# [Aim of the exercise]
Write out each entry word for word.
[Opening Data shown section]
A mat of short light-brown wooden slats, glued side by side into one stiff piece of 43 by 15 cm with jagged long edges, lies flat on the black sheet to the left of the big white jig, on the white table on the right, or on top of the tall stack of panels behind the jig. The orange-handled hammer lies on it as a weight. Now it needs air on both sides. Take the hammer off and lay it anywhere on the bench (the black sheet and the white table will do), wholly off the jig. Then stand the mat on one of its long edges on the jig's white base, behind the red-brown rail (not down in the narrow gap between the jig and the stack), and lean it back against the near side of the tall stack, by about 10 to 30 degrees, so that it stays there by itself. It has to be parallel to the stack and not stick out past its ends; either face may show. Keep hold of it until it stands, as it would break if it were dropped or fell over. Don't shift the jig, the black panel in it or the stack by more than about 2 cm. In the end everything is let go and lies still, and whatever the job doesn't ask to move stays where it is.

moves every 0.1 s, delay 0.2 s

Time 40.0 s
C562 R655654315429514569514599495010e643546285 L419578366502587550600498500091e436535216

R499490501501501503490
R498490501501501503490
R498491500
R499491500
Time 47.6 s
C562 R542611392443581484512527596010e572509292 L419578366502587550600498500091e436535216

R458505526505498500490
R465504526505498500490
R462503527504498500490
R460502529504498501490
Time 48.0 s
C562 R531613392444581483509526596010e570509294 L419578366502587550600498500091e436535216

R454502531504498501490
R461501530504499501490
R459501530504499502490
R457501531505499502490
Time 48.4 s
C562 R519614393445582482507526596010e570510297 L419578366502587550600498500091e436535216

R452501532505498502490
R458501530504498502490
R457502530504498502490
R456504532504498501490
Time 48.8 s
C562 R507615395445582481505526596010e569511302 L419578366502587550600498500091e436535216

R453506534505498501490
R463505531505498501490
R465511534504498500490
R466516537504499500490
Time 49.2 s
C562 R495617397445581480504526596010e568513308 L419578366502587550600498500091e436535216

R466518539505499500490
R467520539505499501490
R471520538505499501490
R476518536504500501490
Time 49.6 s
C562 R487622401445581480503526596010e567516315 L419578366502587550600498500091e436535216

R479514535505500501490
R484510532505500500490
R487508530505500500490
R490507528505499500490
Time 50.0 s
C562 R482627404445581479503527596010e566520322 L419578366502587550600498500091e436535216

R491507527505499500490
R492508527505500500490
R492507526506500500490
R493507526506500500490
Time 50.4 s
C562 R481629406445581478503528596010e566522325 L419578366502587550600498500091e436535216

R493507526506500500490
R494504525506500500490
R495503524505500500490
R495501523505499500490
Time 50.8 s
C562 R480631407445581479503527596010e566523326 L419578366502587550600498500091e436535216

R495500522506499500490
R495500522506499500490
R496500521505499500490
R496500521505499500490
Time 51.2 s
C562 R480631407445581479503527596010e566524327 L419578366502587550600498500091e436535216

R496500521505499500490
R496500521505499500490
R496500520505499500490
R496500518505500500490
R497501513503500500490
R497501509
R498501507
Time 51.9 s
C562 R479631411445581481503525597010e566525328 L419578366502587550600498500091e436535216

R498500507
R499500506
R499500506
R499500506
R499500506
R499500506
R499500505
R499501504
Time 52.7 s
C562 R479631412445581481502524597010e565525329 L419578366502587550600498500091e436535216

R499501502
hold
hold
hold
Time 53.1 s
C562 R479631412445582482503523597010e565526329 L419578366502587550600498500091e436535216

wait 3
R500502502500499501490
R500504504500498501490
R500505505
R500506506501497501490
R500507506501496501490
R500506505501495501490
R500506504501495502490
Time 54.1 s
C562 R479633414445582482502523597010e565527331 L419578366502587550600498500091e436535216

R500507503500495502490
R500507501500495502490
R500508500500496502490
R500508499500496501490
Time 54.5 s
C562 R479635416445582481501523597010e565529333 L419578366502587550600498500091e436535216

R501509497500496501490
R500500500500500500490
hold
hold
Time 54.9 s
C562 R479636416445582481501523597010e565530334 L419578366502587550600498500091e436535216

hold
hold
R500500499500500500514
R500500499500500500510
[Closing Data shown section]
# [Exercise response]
A mat of short light-brown wooden slats, glued side by side into one stiff piece of 43 by 15 cm with jagged long edges, lies flat on the black sheet to the left of the big white jig, on the white table on the right, or on top of the tall stack of panels behind the jig. The orange-handled hammer lies on it as a weight. Now it needs air on both sides. Take the hammer off and lay it anywhere on the bench (the black sheet and the white table will do), wholly off the jig. Then stand the mat on one of its long edges on the jig's white base, behind the red-brown rail (not down in the narrow gap between the jig and the stack), and lean it back against the near side of the tall stack, by about 10 to 30 degrees, so that it stays there by itself. It has to be parallel to the stack and not stick out past its ends; either face may show. Keep hold of it until it stands, as it would break if it were dropped or fell over. Don't shift the jig, the black panel in it or the stack by more than about 2 cm. In the end everything is let go and lies still, and whatever the job doesn't ask to move stays where it is.

moves every 0.1 s, delay 0.2 s

Time 40.0 s
C562 R655654315429514569514599495010e643546285 L419578366502587550600498500091e436535216

R499490501501501503490
R498490501501501503490
R498491500
R499491500
Time 47.6 s
C562 R542611392443581484512527596010e572509292 L419578366502587550600498500091e436535216

R458505526505498500490
R465504526505498500490
R462503527504498500490
R460502529504498501490
Time 48.0 s
C562 R531613392444581483509526596010e570509294 L419578366502587550600498500091e436535216

R454502531504498501490
R461501530504499501490
R459501530504499502490
R457501531505499502490
Time 48.4 s
C562 R519614393445582482507526596010e570510297 L419578366502587550600498500091e436535216

R452501532505498502490
R458501530504498502490
R457502530504498502490
R456504532504498501490
Time 48.8 s
C562 R507615395445582481505526596010e569511302 L419578366502587550600498500091e436535216

R453506534505498501490
R463505531505498501490
R465511534504498500490
R466516537504499500490
Time 49.2 s
C562 R495617397445581480504526596010e568513308 L419578366502587550600498500091e436535216

R466518539505499500490
R467520539505499501490
R471520538505499501490
R476518536504500501490
Time 49.6 s
C562 R487622401445581480503526596010e567516315 L419578366502587550600498500091e436535216

R479514535505500501490
R484510532505500500490
R487508530505500500490
R490507528505499500490
Time 50.0 s
C562 R482627404445581479503527596010e566520322 L419578366502587550600498500091e436535216

R491507527505499500490
R492508527505500500490
R492507526506500500490
R493507526506500500490
Time 50.4 s
C562 R481629406445581478503528596010e566522325 L419578366502587550600498500091e436535216

R493507526506500500490
R494504525506500500490
R495503524505500500490
R495501523505499500490
Time 50.8 s
C562 R480631407445581479503527596010e566523326 L419578366502587550600498500091e436535216

R495500522506499500490
R495500522506499500490
R496500521505499500490
R496500521505499500490
Time 51.2 s
C562 R480631407445581479503527596010e566524327 L419578366502587550600498500091e436535216

R496500521505499500490
R496500521505499500490
R496500520505499500490
R496500518505500500490
R497501513503500500490
R497501509
R498501507
Time 51.9 s
C562 R479631411445581481503525597010e566525328 L419578366502587550600498500091e436535216

R498500507
R499500506
R499500506
R499500506
R499500506
R499500506
R499500505
R499501504
Time 52.7 s
C562 R479631412445581481502524597010e565525329 L419578366502587550600498500091e436535216

R499501502
hold
hold
hold
Time 53.1 s
C562 R479631412445582482503523597010e565526329 L419578366502587550600498500091e436535216

wait 3
R500502502500499501490
R500504504500498501490
R500505505
R500506506501497501490
R500507506501496501490
R500506505501495501490
R500506504501495502490
Time 54.1 s
C562 R479633414445582482502523597010e565527331 L419578366502587550600498500091e436535216

R500507503500495502490
R500507501500495502490
R500508500500496502490
R500508499500496501490
Time 54.5 s
C562 R479635416445582481501523597010e565529333 L419578366502587550600498500091e436535216

R501509497500496501490
R500500500500500500490
hold
hold
Time 54.9 s
C562 R479636416445582481501523597010e565530334 L419578366502587550600498500091e436535216

hold
hold
R500500499500500500514
R500500499500500500510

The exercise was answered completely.